Additional rights to information may be prescribed in the future, as discussed below. There are no additional rights that would assist in dealing with the transition provisions of the Act.
Information regarding states of accounts
Owners, contractors, subcontractors and now landlords, must provide additional information pertaining to the state of accounts between an owner/contractor, a contractor/subcontractor and a subcontractor/sub-subcontractor. The new ss. 39(4.1) provides that the following information must be provided by a recipient of a written request:
- The price of the services or materials that have been supplied under the contract or subcontract;
- The amounts paid under the contract or subcontract;
- The amount of the applicable holdbacks (which includes notice holdback);
- The balance owed under the contract or subcontract;
- Any amount retained under s. 12 (set-off by trustee) or under ss. 17 (3) (lien set-off); and
- Any other information that may be prescribed.

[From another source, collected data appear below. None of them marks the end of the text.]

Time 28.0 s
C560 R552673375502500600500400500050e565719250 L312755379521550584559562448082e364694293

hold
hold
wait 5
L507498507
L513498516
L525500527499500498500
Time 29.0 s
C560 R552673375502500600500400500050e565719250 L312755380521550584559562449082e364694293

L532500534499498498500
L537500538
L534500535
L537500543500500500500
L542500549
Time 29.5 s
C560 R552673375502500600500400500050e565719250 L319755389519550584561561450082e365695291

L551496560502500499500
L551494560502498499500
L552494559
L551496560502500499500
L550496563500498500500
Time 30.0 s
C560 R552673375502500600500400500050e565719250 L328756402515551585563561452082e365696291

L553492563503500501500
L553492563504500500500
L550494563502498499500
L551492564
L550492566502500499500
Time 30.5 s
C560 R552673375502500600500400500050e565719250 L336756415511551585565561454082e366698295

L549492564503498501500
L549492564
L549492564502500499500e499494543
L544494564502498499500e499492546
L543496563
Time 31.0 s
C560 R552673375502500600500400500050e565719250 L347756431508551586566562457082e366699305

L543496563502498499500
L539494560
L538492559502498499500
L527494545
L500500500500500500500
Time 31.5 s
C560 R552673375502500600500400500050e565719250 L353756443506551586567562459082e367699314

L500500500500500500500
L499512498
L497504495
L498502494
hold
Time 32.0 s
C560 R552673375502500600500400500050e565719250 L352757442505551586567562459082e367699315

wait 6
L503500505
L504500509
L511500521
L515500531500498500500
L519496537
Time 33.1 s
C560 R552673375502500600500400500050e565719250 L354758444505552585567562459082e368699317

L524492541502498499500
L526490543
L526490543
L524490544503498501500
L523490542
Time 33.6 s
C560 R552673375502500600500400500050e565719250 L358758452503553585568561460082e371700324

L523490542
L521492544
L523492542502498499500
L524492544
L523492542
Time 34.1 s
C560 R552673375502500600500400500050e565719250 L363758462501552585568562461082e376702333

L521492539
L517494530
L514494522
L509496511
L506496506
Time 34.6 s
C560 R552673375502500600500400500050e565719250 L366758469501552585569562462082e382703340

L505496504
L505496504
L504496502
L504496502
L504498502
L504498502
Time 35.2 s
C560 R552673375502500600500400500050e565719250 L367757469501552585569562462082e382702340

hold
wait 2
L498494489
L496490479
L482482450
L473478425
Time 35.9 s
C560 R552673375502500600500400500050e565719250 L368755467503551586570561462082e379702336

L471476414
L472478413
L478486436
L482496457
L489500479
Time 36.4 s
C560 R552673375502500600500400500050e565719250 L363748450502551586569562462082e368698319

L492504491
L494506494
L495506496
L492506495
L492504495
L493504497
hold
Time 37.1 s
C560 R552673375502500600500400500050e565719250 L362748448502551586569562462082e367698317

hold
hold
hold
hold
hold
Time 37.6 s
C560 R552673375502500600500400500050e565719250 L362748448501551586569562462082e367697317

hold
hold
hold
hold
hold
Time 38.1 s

“Prescribed” means as provided for in the regulations to the Act and so all players in the construction industry will need to monitor any updates to the regulations that may increase the rights to information provided for in s. 39. Combined with the extended timelines to preserve and perfect a claim for lien under the amended Act, these particulars should assist lien claimants in resolving their disputes early in the process, provided that the 21-day deadline for delivery of information is complied with.
Information from landlords
Landlords can no longer “notice-out” of the Act and shield themselves from liability to a lien claimant. Section 19(1), as amended on July 1, 2018, imposes a 10 per cent statutory liability for payments made by landlords to tenants for improvements to a leased premises (commonly known as the “tenant allowance”). Note that the definition for the word “improvement” now includes the word “capital” before “repair” in s. 1(1)(a).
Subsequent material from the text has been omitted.